To further explore the effect of combining different data augmentation methods on the experimental results. The noise method uses the noise dataset provided by [
70] to add noise to the original audio. After analyzing the experimental results in
Table 7, we found that using speed perturbation and the noisy method at the same time has advantages in terms of word error rate compared with using specaugment and the noisy method simultaneously. In terms of training speed, the former is also slightly better. Therefore, we take speed perturbation + noise as our final data augmentation scheme.
4.5. Effectiveness of Hyperparameters
In the experiments described in the previous two sections, when using beam search decoding, the beam width is set to 8. In this section, we explore the effect of different beam widths on the final result. As seen in
Table 8, WER gradually decreases with the increase in the set beam width during decoding. When we use different widths, there is a definite improvement in system performance. The reason for this phenomenon is that the larger the width, the more choices we have to consider, and the better the sentence is likely to be. We did not choose a larger width, because it would increase the computational cost of the algorithm and greatly affect the decoding speed.

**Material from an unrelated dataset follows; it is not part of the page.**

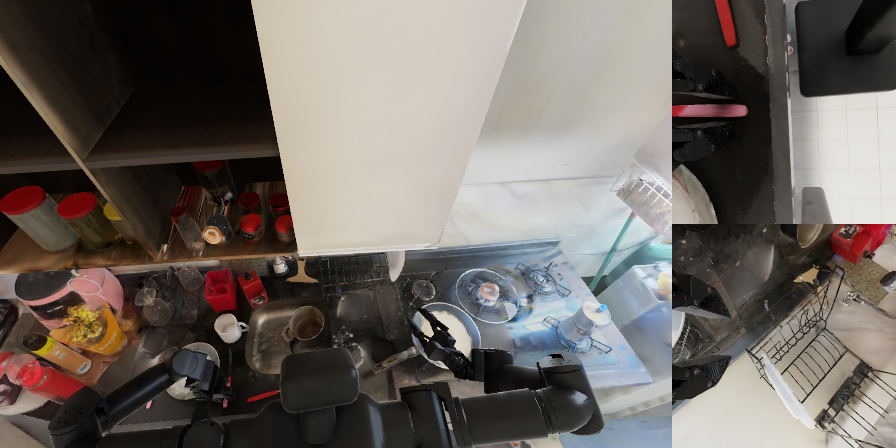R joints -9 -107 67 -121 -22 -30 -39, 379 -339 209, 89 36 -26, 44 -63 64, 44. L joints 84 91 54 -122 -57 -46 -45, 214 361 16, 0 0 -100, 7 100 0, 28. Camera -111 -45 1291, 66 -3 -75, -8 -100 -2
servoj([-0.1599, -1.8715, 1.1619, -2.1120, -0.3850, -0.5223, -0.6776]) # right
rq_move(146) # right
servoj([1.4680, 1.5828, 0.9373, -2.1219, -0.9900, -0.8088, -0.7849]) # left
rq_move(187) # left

The RNNLM used in the experiments is initialized using the DistilBERTurk1 model. DistilBERTurk was trained on 7 GB of the original training data that were used for training BERTurk, using the cased version of BERTurk as a teacher model. When the beam width is 8, CER and WER are reduced by about 5% and 3%, respectively, after adding the language model. However, the relative improvement decreases further when the beam width increases to 16. This proves that the beam width has some effect on the results, and the gap is further narrowed when the language model is added.
5. Conclusions and Future Work
In this paper, we studied the application of the hybrid model in agglutinative language speech recognition and proposed a CNN-based feature extractor, MSPC, that uses different convolution kernel sizes to extract features of different sizes. Then, by improving its location-aware attention, the impact of the attention weight history on the results is considered while focusing on the location information. The results of the experiments show that the constructed model performs better after adding the language model, which not only exceeds the baseline model but also shows better performance compared with the mainstream model.
In the future, we will improve the following aspects of the proposed model. The Altaic language family contains many agglutinative languages, which have a small corpus due to their small number of speakers. Thus, we will explore multilingual speech recognition based on this model so that our model can fully use multilingual information and improve the accuracy of low-resource speech recognition. Additionally, streaming speech recognition has gone mainstream. Therefore, we will further improve the model structure to suit the needs of streaming speech recognition.